The truth is that we are working in a war zone where no rules apply. No one is safe: not Iraqis, not Westerners, not men, not women.

For most journalists in Iraq, it's hard to be honest about danger, even though we talk about it all the time. We follow daily reports about the number of roadside bombings, suicide attacks and abductions. We chart violence the way other people watch the weather.

But talking about the danger in Iraq for what it is -- my life, my death -- is too scary. So we make it ordinary. "Oh, did you see any gunmen on your way over, there were some at the intersection yesterday, and would you like a cup of coffee?"

To family and friends not in Iraq, it is incomprehensible why you came here, and certainly why you returned twice, three times -- in my case, over and over for nearly three years.

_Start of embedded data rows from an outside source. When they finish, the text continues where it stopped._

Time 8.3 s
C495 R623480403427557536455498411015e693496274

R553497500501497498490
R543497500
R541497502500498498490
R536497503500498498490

I could say something like "The cycle of risk and survival makes life more valuable," but that wouldn't be true, although some journalists do become addicted to the danger, to the high of sidestepping death.

Witnessing History

For me, at least, what is true is that once in a while as a journalist you get the chance to witness history, a moment when tectonic plates shift, when more is at stake than you ever imagined you would touch or see. It's the adrenaline surge of being in a place where people's lives are in the balance, where every decision counts and where what you're writing might, might just matter.

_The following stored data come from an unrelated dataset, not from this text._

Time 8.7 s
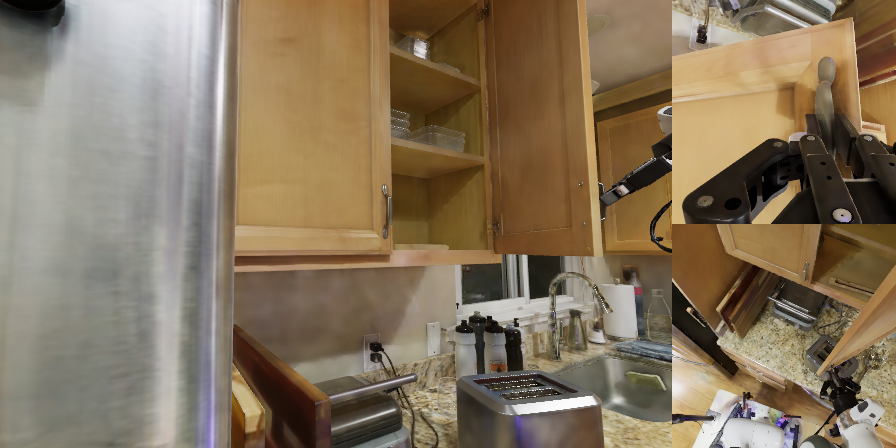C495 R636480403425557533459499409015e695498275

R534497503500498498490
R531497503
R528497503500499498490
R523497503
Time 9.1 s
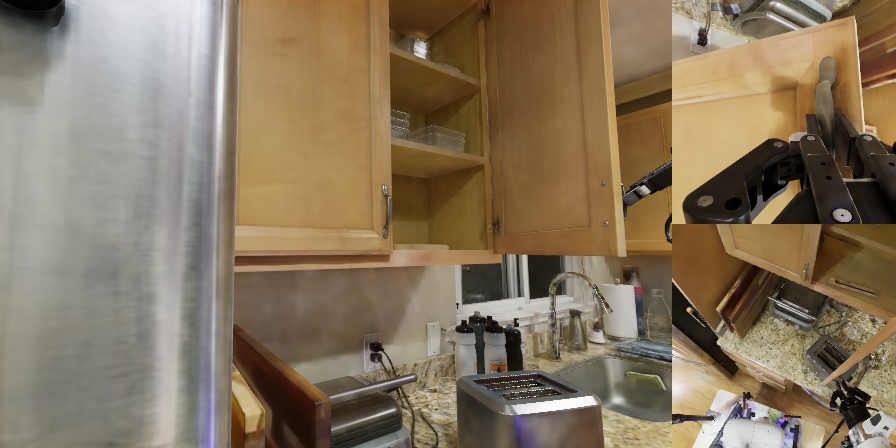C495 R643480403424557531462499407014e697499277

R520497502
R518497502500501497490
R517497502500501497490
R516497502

And you feel more alive than you've ever felt -- but you're also often closer to being killed. You notice I wrote "often." I needed a qualifier.

As I said, I wasn't drawn to the danger; it crept up on me. I put out of my mind unsettling questions about just how close I might be to getting killed. But it lurked out there, inescapable. Is a 50-50 chance of survival acceptable? Or are you only comfortable if the odds are better than 80-20?

These are the calculations I've made every day, sometimes several times in a day. Calculations about the odds of being caught in a suicide bombing, abducted, shot by mistake or on purpose. I've become a bookmaker of sorts. I can tell you that the chance of being caught in a suicide bombing is slight, unless you have to go through a checkpoint, at which point it skyrockets. But the chances of my being kidnapped, well, I don't even want to write about that.

I remember an American security contractor with a faraway, almost happy look telling me in 2003, when we could still drive around Baghdad without worrying about it, "Nothing clarifies your thought like a gun to the head." Well, I assured myself, I'm not that far gone.

A year later, I had a chance to test his assertion. I had gone to a hospital in Fallouja to report on the killing of four Iraqis, reportedly by U.S. Marines. But a relative of one of the dead saw in me an infidel intruding on his family's private grief, and in a rage he pulled a gun on me and my interpreter. In that moment, I learned that with a gun near my head, I didn't feel clear about anything except that what I was doing wasn't worth it and that I had put my interpreter, whom I cared about deeply, in danger. He had four children and a wife. What did I think I was doing? And I couldn't bear to think about my family and what it would do to them if I were killed in a foreign place.

The waves of nausea came hours later and I kept trying to breathe more deeply, but for almost a day I felt like I couldn't fill my lungs.

Trying to Blend In

Still, it took nearly two years before I turned back from an assignment. Because something changed for me when Jill Carroll, an American freelance journalist for the Christian Science Monitor, was abducted Jan. 7.

I had always told myself that despite my blue eyes and pale skin, I would slip unnoticed through Iraq with my hijab, head scarf and black abaya. The abaya was my cloak of invisibility, my body armor.

I studied the way many Iraqi women walked -- with a slight shuffle, from wearing slip-on mules much of the time. I studied how they linked arms with other women when they walked in the markets. I noted the kind of purses they carried -- large and black. I blended. I was thrilled when people addressed me in Arabic; perhaps they really thought I was one of them.